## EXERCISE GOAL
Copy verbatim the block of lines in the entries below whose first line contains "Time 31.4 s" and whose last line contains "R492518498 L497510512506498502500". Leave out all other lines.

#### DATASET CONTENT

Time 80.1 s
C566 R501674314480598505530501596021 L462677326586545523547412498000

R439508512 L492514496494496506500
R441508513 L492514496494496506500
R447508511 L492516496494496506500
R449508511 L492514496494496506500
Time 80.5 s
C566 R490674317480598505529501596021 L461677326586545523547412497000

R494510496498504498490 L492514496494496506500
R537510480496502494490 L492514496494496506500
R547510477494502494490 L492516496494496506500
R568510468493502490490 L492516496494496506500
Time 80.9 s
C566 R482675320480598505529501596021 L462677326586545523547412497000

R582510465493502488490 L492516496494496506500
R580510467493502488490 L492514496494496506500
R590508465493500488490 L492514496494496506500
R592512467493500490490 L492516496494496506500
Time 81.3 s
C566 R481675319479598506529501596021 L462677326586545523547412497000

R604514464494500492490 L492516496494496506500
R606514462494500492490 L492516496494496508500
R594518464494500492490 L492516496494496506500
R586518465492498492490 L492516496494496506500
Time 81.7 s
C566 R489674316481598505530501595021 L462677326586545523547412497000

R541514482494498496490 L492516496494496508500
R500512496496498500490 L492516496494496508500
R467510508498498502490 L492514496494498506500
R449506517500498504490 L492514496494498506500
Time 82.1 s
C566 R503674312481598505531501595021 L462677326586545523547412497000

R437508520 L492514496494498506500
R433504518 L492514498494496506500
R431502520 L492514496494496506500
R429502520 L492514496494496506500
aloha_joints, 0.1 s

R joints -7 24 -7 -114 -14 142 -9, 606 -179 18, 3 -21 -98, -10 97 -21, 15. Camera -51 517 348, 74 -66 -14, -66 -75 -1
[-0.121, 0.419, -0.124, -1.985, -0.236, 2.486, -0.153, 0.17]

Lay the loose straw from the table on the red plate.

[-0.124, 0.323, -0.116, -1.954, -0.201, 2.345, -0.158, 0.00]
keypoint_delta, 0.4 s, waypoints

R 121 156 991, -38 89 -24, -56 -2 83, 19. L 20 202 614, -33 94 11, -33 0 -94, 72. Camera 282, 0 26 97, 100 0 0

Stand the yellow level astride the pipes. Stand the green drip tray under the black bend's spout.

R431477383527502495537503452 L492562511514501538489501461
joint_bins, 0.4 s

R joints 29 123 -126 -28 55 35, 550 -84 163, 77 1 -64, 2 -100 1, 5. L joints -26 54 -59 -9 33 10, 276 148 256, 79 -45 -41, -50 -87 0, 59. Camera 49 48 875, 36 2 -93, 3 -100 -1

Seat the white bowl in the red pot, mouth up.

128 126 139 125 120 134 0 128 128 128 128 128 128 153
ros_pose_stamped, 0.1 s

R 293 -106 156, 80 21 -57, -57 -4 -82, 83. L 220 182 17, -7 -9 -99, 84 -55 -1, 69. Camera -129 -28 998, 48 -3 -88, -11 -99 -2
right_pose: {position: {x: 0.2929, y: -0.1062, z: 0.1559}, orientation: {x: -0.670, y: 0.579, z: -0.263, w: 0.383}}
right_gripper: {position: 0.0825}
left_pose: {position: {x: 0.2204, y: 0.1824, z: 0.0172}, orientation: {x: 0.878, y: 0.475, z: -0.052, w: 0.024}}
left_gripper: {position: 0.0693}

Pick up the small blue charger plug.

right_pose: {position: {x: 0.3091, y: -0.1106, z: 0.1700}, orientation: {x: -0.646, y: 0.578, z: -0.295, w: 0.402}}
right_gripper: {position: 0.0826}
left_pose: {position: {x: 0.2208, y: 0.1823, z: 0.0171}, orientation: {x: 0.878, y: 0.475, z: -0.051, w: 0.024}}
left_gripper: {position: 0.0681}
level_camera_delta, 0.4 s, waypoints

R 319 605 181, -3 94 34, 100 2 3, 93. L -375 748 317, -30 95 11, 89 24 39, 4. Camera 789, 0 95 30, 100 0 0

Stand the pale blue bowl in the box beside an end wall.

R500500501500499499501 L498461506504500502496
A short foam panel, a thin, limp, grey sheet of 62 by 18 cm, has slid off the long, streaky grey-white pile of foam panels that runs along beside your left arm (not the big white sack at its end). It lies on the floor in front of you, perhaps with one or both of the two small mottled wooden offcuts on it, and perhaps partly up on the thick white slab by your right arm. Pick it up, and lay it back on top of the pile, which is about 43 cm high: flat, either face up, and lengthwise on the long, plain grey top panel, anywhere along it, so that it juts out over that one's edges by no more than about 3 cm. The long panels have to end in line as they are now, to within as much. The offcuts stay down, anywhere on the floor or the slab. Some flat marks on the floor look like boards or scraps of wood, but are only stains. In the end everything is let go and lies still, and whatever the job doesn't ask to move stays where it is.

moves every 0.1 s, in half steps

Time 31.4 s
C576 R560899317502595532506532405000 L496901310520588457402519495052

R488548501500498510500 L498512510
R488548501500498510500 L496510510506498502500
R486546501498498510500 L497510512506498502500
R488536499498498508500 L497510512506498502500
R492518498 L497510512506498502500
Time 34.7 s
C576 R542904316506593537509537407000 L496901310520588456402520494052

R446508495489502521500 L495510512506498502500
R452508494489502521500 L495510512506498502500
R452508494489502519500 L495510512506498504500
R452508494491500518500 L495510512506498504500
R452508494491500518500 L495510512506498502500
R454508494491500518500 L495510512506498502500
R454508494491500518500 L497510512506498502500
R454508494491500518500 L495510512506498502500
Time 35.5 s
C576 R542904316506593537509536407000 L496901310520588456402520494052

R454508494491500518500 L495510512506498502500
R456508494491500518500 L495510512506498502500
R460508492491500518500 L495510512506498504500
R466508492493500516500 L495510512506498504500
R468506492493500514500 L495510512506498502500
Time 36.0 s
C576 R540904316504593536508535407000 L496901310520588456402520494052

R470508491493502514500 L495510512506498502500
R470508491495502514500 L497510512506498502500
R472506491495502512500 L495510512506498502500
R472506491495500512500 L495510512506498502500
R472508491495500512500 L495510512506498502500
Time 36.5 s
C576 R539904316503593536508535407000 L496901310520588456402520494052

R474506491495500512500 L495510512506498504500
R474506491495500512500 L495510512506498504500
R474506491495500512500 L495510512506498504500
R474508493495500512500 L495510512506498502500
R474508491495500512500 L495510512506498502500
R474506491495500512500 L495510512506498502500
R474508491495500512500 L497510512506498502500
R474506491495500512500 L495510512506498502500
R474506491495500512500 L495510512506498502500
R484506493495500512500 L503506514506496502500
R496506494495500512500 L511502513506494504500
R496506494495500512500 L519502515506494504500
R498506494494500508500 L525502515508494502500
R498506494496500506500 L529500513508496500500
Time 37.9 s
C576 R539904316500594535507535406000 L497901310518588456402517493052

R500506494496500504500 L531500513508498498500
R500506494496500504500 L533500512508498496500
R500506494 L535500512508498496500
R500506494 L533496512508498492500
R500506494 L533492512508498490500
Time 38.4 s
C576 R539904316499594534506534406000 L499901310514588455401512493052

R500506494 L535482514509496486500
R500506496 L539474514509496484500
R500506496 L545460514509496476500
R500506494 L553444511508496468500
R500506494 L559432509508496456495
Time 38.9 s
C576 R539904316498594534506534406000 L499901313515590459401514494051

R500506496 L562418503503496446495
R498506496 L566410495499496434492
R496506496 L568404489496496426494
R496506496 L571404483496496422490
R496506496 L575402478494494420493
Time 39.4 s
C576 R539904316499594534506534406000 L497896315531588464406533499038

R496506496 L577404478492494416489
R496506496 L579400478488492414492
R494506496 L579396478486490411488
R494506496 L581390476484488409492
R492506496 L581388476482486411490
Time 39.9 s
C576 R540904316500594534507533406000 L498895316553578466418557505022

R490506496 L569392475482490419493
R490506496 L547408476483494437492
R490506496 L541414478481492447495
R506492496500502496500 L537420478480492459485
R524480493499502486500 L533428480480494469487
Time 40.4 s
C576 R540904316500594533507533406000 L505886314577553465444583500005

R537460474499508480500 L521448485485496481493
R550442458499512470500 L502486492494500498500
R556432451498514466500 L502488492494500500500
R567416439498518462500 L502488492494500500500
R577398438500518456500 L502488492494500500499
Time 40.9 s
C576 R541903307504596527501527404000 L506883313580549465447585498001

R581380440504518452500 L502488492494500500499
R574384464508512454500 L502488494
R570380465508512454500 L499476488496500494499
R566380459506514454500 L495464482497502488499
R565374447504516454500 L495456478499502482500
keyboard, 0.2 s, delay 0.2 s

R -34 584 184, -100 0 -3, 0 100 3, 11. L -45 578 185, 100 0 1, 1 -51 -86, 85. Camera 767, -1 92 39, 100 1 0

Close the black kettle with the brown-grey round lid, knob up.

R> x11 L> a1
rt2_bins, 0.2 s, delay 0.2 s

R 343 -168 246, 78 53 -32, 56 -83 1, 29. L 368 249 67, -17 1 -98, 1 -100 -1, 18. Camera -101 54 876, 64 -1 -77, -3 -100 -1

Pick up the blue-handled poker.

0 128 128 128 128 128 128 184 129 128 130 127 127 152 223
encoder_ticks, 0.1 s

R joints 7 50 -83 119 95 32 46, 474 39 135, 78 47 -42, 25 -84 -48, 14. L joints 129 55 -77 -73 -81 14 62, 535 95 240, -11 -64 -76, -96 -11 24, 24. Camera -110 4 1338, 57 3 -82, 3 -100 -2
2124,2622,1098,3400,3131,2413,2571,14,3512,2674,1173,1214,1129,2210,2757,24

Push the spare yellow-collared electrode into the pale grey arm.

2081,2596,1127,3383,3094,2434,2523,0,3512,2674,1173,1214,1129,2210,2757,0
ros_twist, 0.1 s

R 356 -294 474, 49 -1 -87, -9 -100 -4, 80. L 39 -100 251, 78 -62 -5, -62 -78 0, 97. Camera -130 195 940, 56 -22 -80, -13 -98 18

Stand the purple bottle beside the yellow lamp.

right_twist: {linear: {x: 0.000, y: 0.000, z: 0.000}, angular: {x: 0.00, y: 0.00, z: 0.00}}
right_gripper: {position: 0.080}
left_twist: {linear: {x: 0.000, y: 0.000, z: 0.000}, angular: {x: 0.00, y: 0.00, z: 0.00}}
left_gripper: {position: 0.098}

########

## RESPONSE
Time 31.4 s
C576 R560899317502595532506532405000 L496901310520588457402519495052

R488548501500498510500 L498512510
R488548501500498510500 L496510510506498502500
R486546501498498510500 L497510512506498502500
R488536499498498508500 L497510512506498502500
R492518498 L497510512506498502500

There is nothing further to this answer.